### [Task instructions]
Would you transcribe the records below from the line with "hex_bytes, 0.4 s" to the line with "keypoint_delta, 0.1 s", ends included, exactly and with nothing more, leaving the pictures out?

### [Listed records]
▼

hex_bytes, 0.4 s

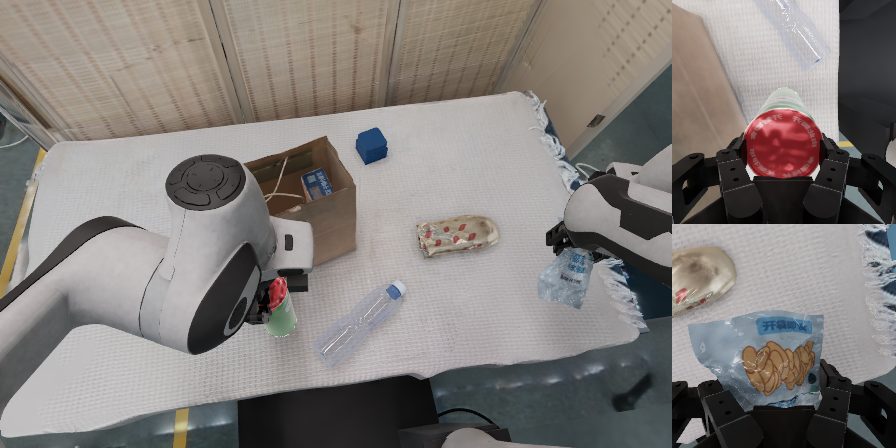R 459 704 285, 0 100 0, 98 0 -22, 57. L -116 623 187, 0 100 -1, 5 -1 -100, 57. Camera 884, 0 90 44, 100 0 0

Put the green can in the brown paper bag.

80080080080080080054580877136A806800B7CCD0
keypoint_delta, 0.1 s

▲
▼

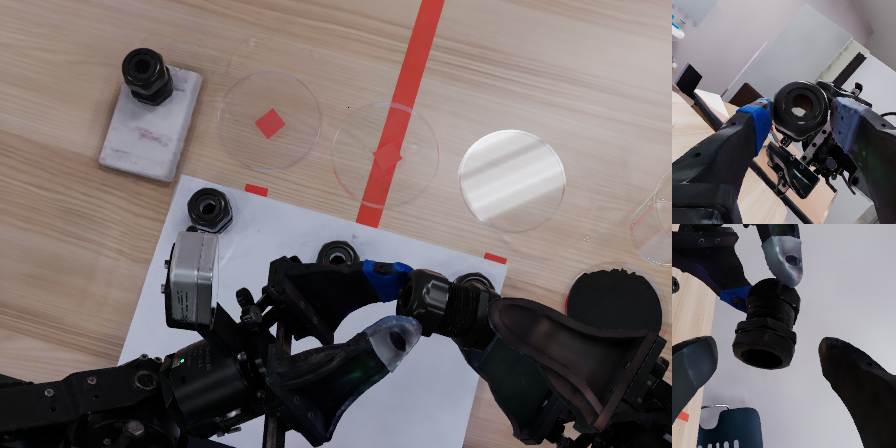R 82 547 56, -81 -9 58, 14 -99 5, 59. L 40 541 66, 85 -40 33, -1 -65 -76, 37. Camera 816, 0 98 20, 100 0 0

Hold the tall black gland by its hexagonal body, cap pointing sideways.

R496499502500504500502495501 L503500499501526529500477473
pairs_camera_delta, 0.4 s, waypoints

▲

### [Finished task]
hex_bytes, 0.4 s

R 459 704 285, 0 100 0, 98 0 -22, 57. L -116 623 187, 0 100 -1, 5 -1 -100, 57. Camera 884, 0 90 44, 100 0 0

Put the green can in the brown paper bag.

80080080080080080054580877136A806800B7CCD0
keypoint_delta, 0.1 s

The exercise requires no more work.